Explanation - Q: 4.5


The correct answer is A. The graph shows a distribution characteristic of a

multifactorial trait. If one wanted to determine the contribution of genes
(heritability) versus non-genetic factors (diet, environment, etc.), a
concordance study in monozygotic (MZ) versus dizygotic (DZ) twins would be
appropriate. Heritability is calculated as (C MZ - CDZ)/(1- CDZ ). It is not
necessary to memorize the calculation but rather to understand the concept
of heritability and concordance studies in twins.

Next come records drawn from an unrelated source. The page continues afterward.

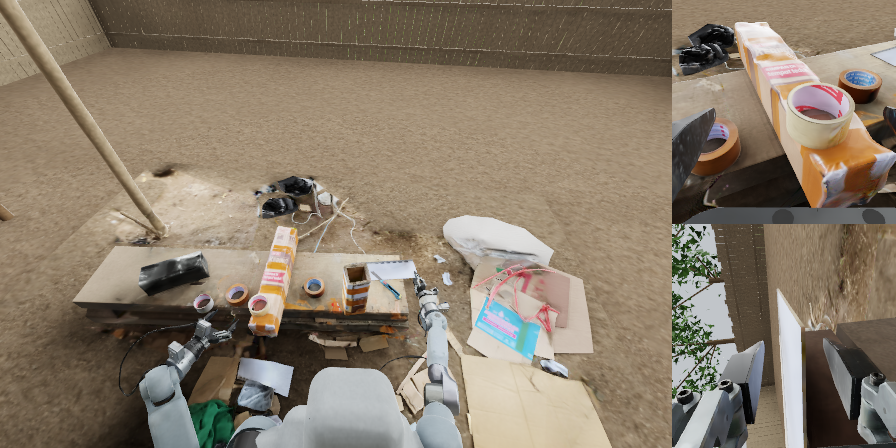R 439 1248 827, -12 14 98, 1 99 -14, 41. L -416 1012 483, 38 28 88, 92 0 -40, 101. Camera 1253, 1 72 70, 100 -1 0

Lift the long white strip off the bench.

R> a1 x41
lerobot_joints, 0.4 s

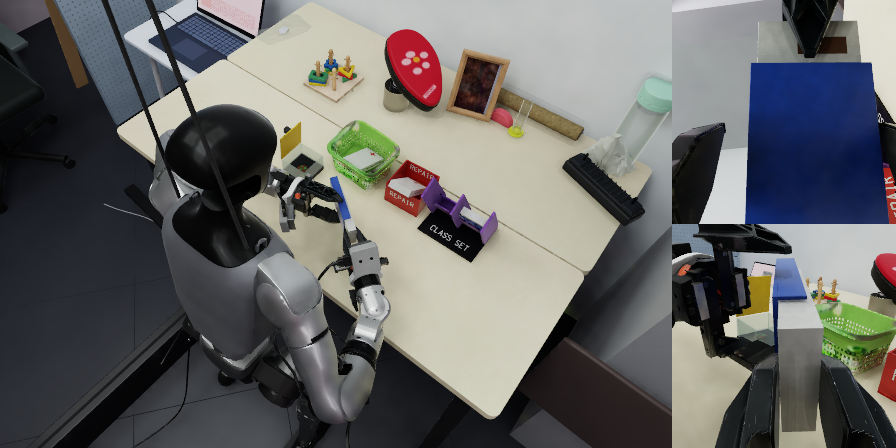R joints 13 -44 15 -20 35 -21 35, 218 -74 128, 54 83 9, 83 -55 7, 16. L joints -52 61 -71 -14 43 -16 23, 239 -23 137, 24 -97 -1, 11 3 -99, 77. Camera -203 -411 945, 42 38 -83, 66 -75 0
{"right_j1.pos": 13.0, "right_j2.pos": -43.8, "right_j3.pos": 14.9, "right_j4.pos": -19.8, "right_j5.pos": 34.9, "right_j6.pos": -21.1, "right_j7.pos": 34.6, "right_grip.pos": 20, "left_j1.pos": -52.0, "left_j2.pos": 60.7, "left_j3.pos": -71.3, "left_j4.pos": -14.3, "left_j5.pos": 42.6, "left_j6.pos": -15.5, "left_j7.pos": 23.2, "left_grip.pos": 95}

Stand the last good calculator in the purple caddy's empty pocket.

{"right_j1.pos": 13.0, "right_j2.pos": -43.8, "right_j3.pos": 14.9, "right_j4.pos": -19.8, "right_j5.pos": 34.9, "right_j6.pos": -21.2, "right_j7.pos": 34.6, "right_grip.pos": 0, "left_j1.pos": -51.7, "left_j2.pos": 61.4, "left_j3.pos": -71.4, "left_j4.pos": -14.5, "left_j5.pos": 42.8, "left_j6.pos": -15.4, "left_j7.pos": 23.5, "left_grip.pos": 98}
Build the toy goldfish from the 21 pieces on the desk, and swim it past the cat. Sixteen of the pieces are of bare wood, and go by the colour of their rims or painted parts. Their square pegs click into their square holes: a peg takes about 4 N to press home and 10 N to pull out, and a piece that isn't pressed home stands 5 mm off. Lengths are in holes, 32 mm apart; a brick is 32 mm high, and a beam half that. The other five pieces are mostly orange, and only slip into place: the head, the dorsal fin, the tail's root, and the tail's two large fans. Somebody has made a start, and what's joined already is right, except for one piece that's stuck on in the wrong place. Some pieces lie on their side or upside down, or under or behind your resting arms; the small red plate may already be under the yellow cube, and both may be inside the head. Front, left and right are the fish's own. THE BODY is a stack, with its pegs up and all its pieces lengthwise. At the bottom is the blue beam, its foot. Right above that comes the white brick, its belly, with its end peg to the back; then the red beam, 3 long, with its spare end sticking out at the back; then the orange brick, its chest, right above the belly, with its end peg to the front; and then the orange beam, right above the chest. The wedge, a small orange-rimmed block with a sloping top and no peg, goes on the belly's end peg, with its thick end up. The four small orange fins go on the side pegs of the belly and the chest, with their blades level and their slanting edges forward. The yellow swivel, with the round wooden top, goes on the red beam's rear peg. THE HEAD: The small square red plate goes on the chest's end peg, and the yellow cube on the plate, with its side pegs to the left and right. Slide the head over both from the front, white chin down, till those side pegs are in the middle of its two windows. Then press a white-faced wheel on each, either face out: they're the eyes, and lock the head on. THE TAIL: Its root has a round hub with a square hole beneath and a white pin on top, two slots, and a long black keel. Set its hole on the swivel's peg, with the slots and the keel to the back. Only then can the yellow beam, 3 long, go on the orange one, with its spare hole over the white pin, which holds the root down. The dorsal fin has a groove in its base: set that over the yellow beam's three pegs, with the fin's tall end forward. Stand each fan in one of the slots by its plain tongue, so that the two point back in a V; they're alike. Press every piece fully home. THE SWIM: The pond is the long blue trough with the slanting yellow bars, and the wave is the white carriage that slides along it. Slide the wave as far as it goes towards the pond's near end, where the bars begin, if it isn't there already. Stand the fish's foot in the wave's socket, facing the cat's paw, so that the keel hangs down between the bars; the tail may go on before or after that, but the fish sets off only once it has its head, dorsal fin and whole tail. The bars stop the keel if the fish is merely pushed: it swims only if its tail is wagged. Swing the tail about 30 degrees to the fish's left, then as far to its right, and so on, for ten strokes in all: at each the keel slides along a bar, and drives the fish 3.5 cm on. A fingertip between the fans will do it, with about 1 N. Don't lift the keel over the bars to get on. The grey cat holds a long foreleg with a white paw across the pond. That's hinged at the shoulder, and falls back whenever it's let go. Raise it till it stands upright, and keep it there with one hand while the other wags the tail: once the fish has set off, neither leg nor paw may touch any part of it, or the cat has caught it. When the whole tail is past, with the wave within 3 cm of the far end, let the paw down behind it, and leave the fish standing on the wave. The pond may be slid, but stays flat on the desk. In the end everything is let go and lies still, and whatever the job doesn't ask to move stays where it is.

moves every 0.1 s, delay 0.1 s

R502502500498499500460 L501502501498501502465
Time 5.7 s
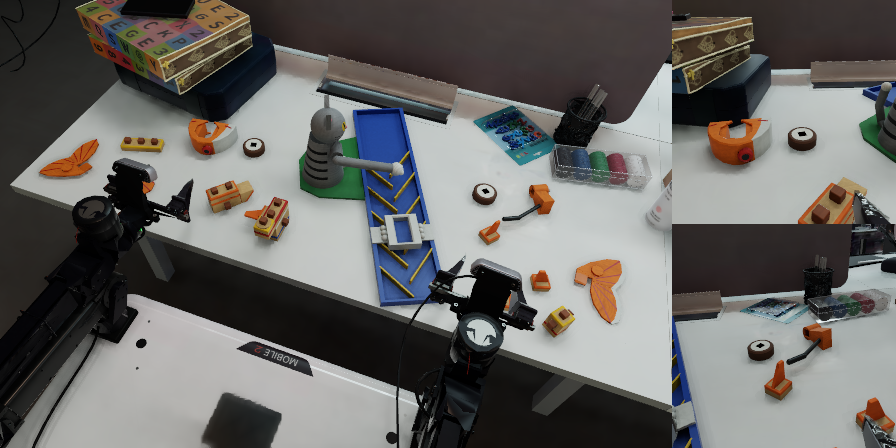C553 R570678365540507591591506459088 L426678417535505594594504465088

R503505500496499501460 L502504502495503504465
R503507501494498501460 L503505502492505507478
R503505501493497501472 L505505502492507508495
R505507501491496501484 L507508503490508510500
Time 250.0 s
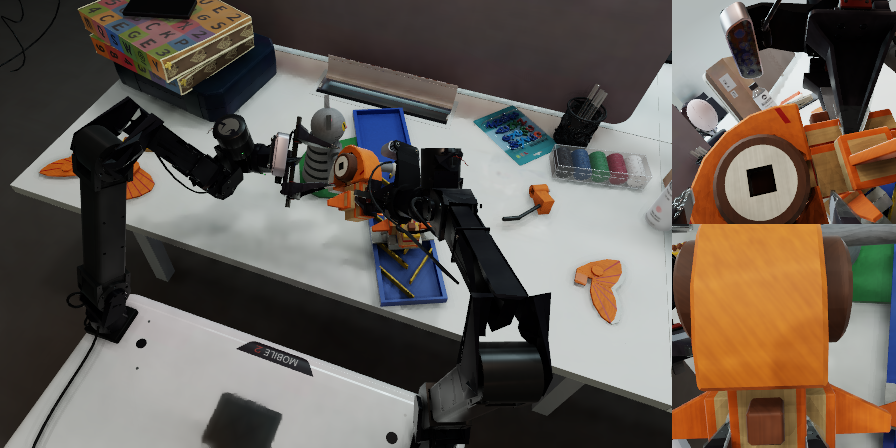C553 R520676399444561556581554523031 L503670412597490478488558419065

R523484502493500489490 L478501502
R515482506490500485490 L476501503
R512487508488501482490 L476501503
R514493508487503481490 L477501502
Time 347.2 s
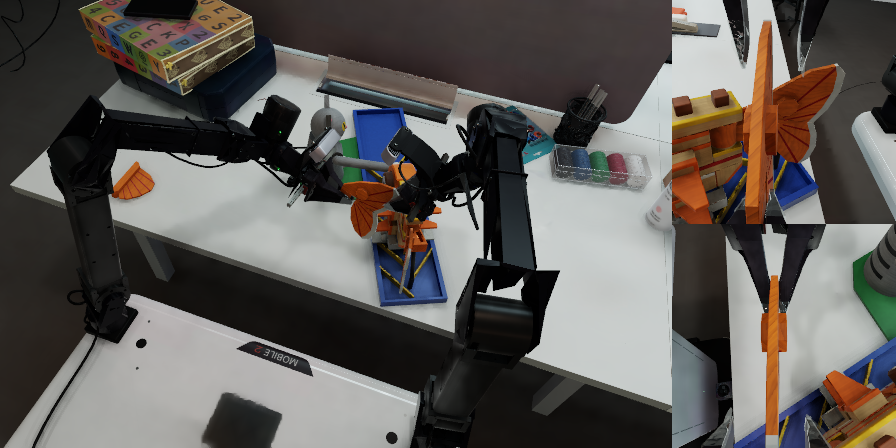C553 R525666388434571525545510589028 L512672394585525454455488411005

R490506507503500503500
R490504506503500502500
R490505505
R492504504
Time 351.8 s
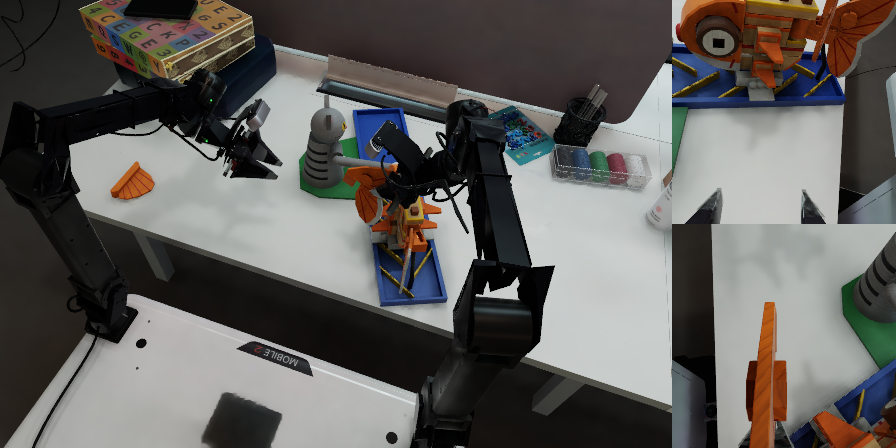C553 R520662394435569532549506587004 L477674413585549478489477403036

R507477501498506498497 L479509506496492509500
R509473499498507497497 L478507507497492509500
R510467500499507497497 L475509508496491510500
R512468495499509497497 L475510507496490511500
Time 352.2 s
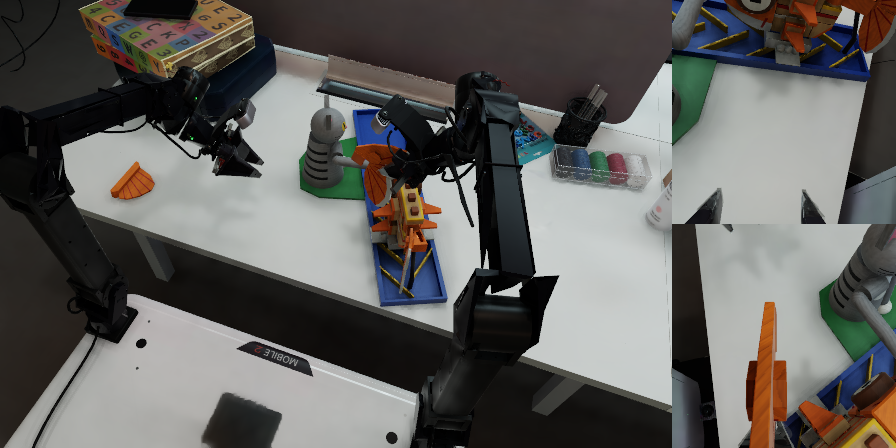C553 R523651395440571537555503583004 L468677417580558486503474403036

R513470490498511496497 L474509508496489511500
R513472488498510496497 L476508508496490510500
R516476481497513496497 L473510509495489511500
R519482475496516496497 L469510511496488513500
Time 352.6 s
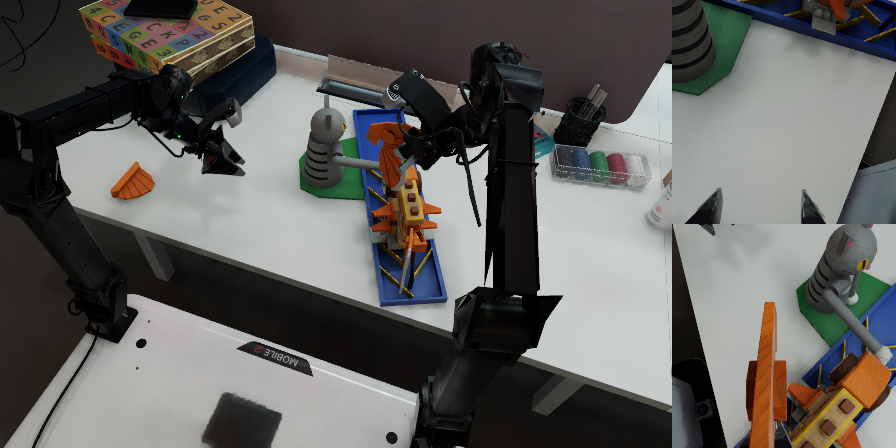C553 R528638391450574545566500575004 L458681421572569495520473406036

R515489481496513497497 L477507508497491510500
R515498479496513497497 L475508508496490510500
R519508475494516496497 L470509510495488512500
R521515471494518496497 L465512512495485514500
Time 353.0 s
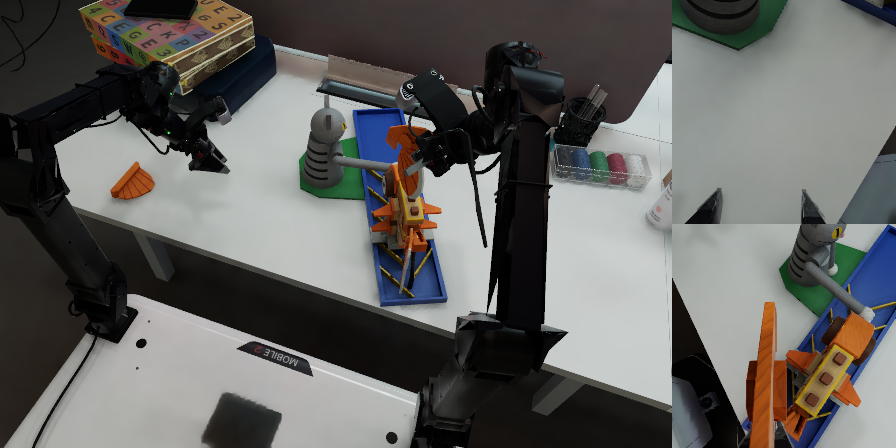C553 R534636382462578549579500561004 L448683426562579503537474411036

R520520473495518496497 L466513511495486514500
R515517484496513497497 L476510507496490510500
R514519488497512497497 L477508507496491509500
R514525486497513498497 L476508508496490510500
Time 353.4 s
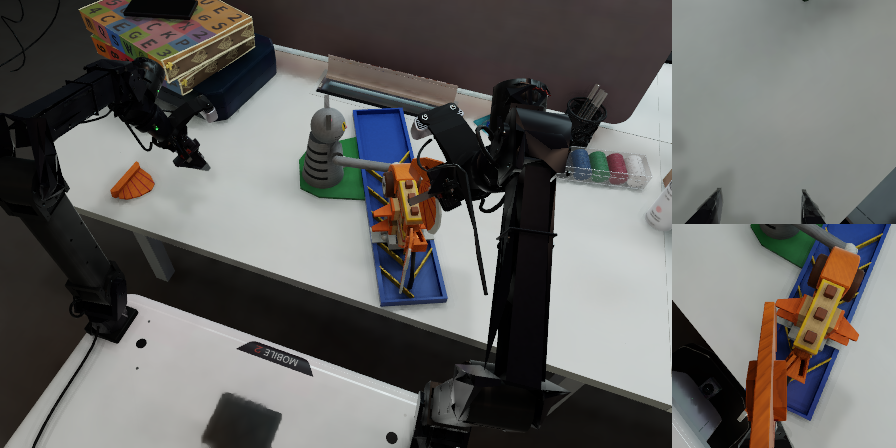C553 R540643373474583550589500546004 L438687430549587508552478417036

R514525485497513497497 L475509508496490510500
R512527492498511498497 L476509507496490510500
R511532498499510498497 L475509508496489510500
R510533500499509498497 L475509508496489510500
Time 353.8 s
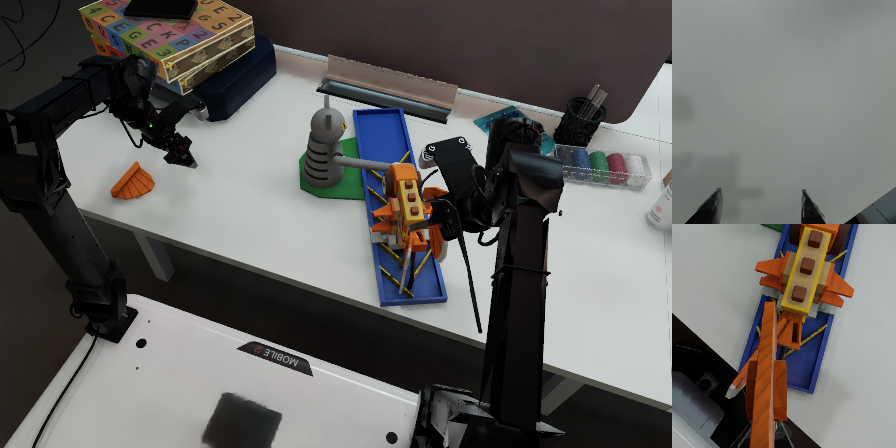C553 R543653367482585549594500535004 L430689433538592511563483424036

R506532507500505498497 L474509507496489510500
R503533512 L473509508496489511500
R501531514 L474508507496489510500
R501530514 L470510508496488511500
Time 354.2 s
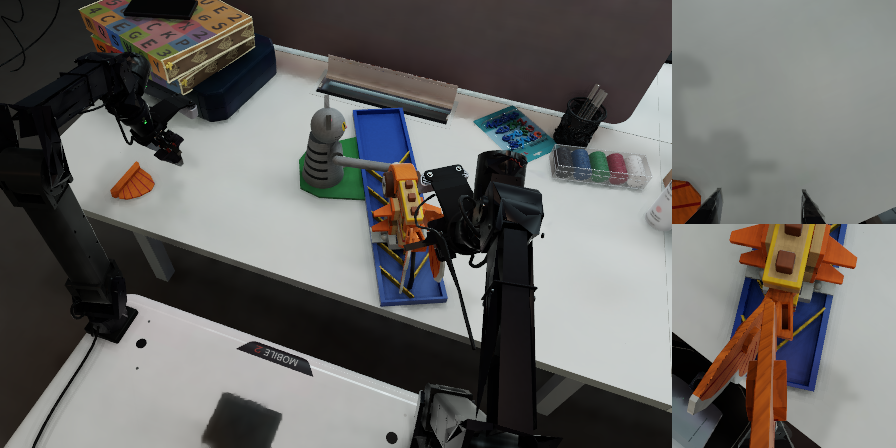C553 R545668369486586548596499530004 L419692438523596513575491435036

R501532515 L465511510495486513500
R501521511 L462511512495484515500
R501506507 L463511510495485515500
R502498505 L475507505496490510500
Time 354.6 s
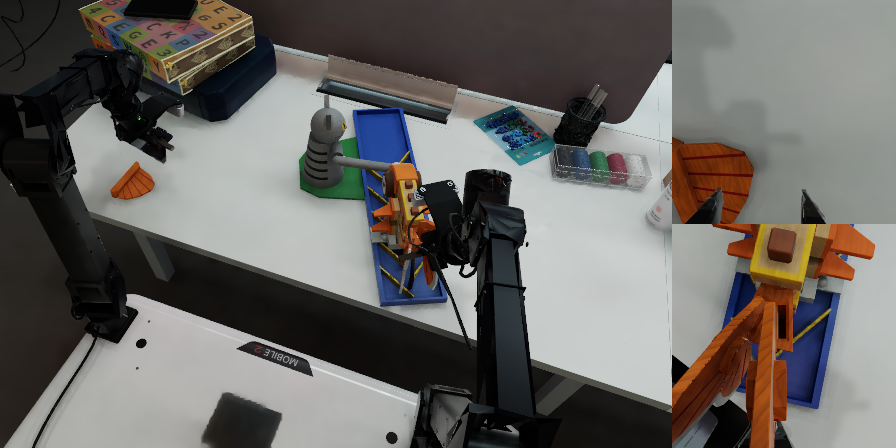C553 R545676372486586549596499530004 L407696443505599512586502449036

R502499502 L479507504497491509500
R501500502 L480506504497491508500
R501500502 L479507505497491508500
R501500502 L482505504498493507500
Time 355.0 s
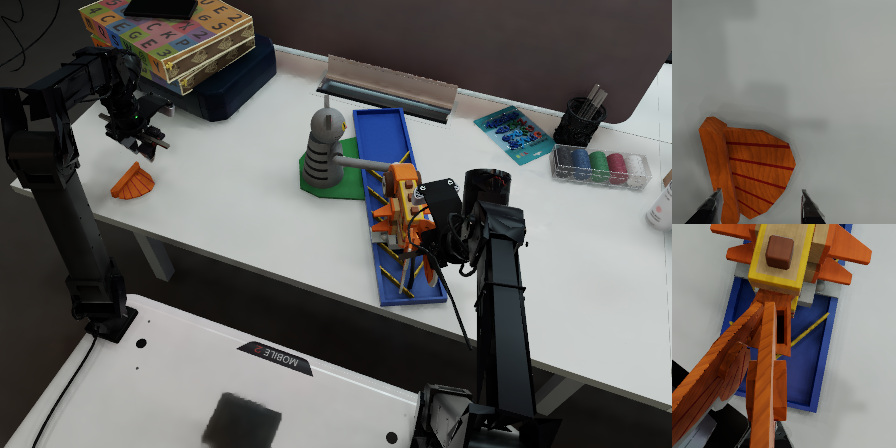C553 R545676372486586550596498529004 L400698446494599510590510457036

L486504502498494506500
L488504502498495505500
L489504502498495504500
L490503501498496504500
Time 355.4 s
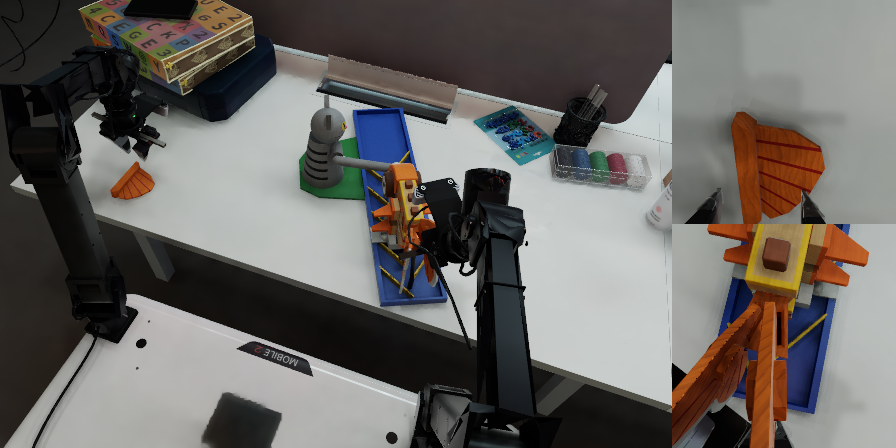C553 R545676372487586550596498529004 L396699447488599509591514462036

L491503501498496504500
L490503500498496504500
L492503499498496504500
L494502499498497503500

The Hardy-Weinberg equation (choice B) is most commonly used to
calculate carrier frequencies in recessive disease. It can also be used to
calculate the disease prevalence from the carrier frequency. Although it can
be applied to dominant genetic diseases, there is no carrier status in these
conditions and the equation is not typically used in these cases.
Linkage dysequilibrium exists if specific combinations of alleles at two loci are
seen together more often than expected by chance. Calculation of linkage
dysequilibrium (choice C) is most commonly used in mapping genes.
A LOD score calculation (choice D) is used to identify linkage between two
genetic loci. A common usage is in establishing linkage between a disease
phenotype and a known chromosomal marker in an effort to map the gene
A spectral karyotype (choice E) is used to assess cytogenetic abnormalities
such as trisomies, deletions, and translocations.